I'm getting my MRI done in a little while. Kinda nervous about it. Plus I don't like being in enclosed spaces, so that should be interesting.LOL I know that things will be OK.

I didn't tell you in my last post, but my best friend when I was growing up, a girl named Tracy, we were pretty much inseparable. We were always over at each others'houses etc. Her parents were like my second parents. Her dad made life sized statues out of bronze and sold them for quite a bit of money at art sales around the country. They had a place here and one in Florida. Her dad had heart surgery in May and just really never recovered from that and was kept in a medically induced coma. They moved him to a different hospital at the end of June. He died of a heart attack on July 5th.:( It's sad that I didn't get to say good-bye or see him one last time. But I couldn't afford to fly to Florida. Her mom is taking it really hard. There was never much affection in that family when I was there..no hugging, kissing, I love yous, etc. But I know that her parents loved each other and it must be really hard for her mom right now. She's totally lost. Tracy and her husband are planning on taking over the business (if her mom will let her). She can make things out of bronze as well. So I guess they'll be moving to Florida sometime soon. Tracy had lived in Florida for awhile when she was married the first time. Her husband was abusive, so she took her two kids and came back to Colorado. She met a guy here (they are the ones that got married in Vegas last July that I wrote about). Her kids are teens now. I hope everything works out for them. I think this time is good for Tracy and her mom. They have never been close and her mom didn't treat her the best when we were growing up. She was always grounded. Was told that she should get whichever guy she could, because she wasn't pretty enough to get many guys. Her mom didn't want a girl in the first place, she wanted a boy, but Tracy came first. Rodd came later. So she doted on Rodd. Tracys' dad tried to make it up to Tracy by giving her money and things when she needed it. Just a weird situation.

Mike B called the other night..shocked me. So I went and hung out with him Friday night. He's a cool guy, but not my type. He's shorter than me and thin. I feel like an Amazon!LOL Plus he drinks too much and too often.

I heard from one of my 'friends' that some woman here in town was calling me a slut. I don't know what the hell that is about. I sent her a message saying she needed to say it to my face, considering she doesn't even know me. She wrote back and said that she never said any of those things, that HE instigated the talk and that HE called me that. So I don't know who I'm supposed to believe. He wasn't that good of a friend. I don't go out with people in this town for that reason. Go out with someone once and you're fucking everyone.

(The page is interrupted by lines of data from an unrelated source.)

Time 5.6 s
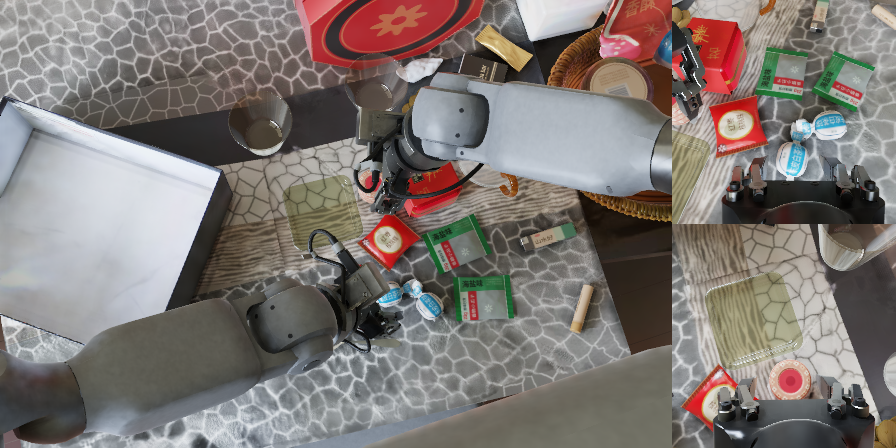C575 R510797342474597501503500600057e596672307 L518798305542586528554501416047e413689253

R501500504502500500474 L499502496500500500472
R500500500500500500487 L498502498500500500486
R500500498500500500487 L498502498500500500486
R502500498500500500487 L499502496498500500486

Then my ex-brother-in-law, Tad...he was married to my youngest sister Cindy at one time. Anyway, he has been a friend for years. I don't feel anything else for him. This isn't a friggin' Springer show. But he's been after me for years now. He says I lead him on...if I'm talking too nice to him or whatever, I guess. So I quit talking to him much, quit answering his texts, etc. Well then on one of the friend sites yesterday, he sends me a question asking how I feel about him and everything.:( I don't want to hurt his feelings, but he KNOWS that I don't feel that way dammit. I don't want to even deal with this. It's ridiculous. He's a nice guy and everything, but not for me. He's just lonely. He has told people in the past that he's in love with me. That's what caused all the problems in the first place. Whatever, ya know?